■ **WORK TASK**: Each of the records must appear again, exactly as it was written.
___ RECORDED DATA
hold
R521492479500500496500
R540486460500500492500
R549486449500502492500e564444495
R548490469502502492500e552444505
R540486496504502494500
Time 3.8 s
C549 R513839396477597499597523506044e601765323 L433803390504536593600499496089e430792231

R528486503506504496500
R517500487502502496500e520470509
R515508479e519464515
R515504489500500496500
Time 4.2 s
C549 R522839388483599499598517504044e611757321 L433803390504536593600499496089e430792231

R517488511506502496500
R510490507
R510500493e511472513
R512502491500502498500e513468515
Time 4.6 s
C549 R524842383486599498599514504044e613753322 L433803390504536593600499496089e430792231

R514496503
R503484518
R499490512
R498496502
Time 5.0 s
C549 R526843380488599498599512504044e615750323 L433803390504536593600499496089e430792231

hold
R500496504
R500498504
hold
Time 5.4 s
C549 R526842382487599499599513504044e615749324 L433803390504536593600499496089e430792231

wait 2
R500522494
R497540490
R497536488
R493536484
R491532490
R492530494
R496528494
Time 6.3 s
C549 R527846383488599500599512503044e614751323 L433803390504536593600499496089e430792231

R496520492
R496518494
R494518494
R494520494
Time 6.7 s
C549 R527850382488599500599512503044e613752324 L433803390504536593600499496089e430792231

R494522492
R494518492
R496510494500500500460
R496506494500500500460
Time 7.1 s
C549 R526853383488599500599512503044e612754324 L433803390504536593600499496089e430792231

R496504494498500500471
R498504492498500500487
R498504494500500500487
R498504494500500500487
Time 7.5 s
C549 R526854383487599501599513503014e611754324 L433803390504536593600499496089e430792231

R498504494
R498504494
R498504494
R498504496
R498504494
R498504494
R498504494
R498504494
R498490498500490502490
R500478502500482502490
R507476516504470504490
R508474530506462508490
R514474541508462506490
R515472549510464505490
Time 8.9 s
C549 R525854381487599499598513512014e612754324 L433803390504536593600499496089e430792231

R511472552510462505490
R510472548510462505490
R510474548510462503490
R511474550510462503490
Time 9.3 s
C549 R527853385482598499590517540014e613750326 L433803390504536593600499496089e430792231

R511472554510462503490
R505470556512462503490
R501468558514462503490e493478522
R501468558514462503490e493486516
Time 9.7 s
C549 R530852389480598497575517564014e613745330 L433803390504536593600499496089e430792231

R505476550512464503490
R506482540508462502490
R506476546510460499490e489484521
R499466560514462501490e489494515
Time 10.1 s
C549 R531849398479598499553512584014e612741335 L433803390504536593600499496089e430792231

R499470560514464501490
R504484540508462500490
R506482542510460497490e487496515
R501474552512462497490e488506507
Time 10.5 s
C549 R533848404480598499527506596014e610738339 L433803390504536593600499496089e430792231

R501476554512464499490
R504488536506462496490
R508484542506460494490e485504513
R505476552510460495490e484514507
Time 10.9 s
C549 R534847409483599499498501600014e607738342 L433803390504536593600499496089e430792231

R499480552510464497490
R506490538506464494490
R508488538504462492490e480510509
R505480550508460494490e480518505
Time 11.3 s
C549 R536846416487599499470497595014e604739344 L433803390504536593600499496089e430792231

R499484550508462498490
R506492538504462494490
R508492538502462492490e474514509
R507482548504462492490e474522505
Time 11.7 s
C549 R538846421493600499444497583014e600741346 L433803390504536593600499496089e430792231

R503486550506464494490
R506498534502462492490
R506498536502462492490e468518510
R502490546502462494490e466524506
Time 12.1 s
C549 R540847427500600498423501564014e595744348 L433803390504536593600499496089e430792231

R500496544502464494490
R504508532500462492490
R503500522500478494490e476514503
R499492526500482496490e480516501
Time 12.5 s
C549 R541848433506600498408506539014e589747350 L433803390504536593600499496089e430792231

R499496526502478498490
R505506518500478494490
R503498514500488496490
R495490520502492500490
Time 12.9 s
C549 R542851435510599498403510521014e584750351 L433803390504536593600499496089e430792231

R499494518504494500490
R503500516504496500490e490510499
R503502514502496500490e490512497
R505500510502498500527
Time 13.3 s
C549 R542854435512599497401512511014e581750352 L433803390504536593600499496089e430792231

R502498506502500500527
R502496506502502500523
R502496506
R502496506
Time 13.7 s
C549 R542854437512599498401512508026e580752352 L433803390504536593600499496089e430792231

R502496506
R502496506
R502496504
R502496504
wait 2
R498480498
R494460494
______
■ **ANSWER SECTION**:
hold
R521492479500500496500
R540486460500500492500
R549486449500502492500e564444495
R548490469502502492500e552444505
R540486496504502494500
Time 3.8 s
C549 R513839396477597499597523506044e601765323 L433803390504536593600499496089e430792231

R528486503506504496500
R517500487502502496500e520470509
R515508479e519464515
R515504489500500496500
Time 4.2 s
C549 R522839388483599499598517504044e611757321 L433803390504536593600499496089e430792231

R517488511506502496500
R510490507
R510500493e511472513
R512502491500502498500e513468515
Time 4.6 s
C549 R524842383486599498599514504044e613753322 L433803390504536593600499496089e430792231

R514496503
R503484518
R499490512
R498496502
Time 5.0 s
C549 R526843380488599498599512504044e615750323 L433803390504536593600499496089e430792231

hold
R500496504
R500498504
hold
Time 5.4 s
C549 R526842382487599499599513504044e615749324 L433803390504536593600499496089e430792231

wait 2
R500522494
R497540490
R497536488
R493536484
R491532490
R492530494
R496528494
Time 6.3 s
C549 R527846383488599500599512503044e614751323 L433803390504536593600499496089e430792231

R496520492
R496518494
R494518494
R494520494
Time 6.7 s
C549 R527850382488599500599512503044e613752324 L433803390504536593600499496089e430792231

R494522492
R494518492
R496510494500500500460
R496506494500500500460
Time 7.1 s
C549 R526853383488599500599512503044e612754324 L433803390504536593600499496089e430792231

R496504494498500500471
R498504492498500500487
R498504494500500500487
R498504494500500500487
Time 7.5 s
C549 R526854383487599501599513503014e611754324 L433803390504536593600499496089e430792231

R498504494
R498504494
R498504494
R498504496
R498504494
R498504494
R498504494
R498504494
R498490498500490502490
R500478502500482502490
R507476516504470504490
R508474530506462508490
R514474541508462506490
R515472549510464505490
Time 8.9 s
C549 R525854381487599499598513512014e612754324 L433803390504536593600499496089e430792231

R511472552510462505490
R510472548510462505490
R510474548510462503490
R511474550510462503490
Time 9.3 s
C549 R527853385482598499590517540014e613750326 L433803390504536593600499496089e430792231

R511472554510462503490
R505470556512462503490
R501468558514462503490e493478522
R501468558514462503490e493486516
Time 9.7 s
C549 R530852389480598497575517564014e613745330 L433803390504536593600499496089e430792231

R505476550512464503490
R506482540508462502490
R506476546510460499490e489484521
R499466560514462501490e489494515
Time 10.1 s
C549 R531849398479598499553512584014e612741335 L433803390504536593600499496089e430792231

R499470560514464501490
R504484540508462500490
R506482542510460497490e487496515
R501474552512462497490e488506507
Time 10.5 s
C549 R533848404480598499527506596014e610738339 L433803390504536593600499496089e430792231

R501476554512464499490
R504488536506462496490
R508484542506460494490e485504513
R505476552510460495490e484514507
Time 10.9 s
C549 R534847409483599499498501600014e607738342 L433803390504536593600499496089e430792231

R499480552510464497490
R506490538506464494490
R508488538504462492490e480510509
R505480550508460494490e480518505
Time 11.3 s
C549 R536846416487599499470497595014e604739344 L433803390504536593600499496089e430792231

R499484550508462498490
R506492538504462494490
R508492538502462492490e474514509
R507482548504462492490e474522505
Time 11.7 s
C549 R538846421493600499444497583014e600741346 L433803390504536593600499496089e430792231

R503486550506464494490
R506498534502462492490
R506498536502462492490e468518510
R502490546502462494490e466524506
Time 12.1 s
C549 R540847427500600498423501564014e595744348 L433803390504536593600499496089e430792231

R500496544502464494490
R504508532500462492490
R503500522500478494490e476514503
R499492526500482496490e480516501
Time 12.5 s
C549 R541848433506600498408506539014e589747350 L433803390504536593600499496089e430792231

R499496526502478498490
R505506518500478494490
R503498514500488496490
R495490520502492500490
Time 12.9 s
C549 R542851435510599498403510521014e584750351 L433803390504536593600499496089e430792231

R499494518504494500490
R503500516504496500490e490510499
R503502514502496500490e490512497
R505500510502498500527
Time 13.3 s
C549 R542854435512599497401512511014e581750352 L433803390504536593600499496089e430792231

R502498506502500500527
R502496506502502500523
R502496506
R502496506
Time 13.7 s
C549 R542854437512599498401512508026e580752352 L433803390504536593600499496089e430792231

R502496506
R502496506
R502496504
R502496504
wait 2
R498480498
R494460494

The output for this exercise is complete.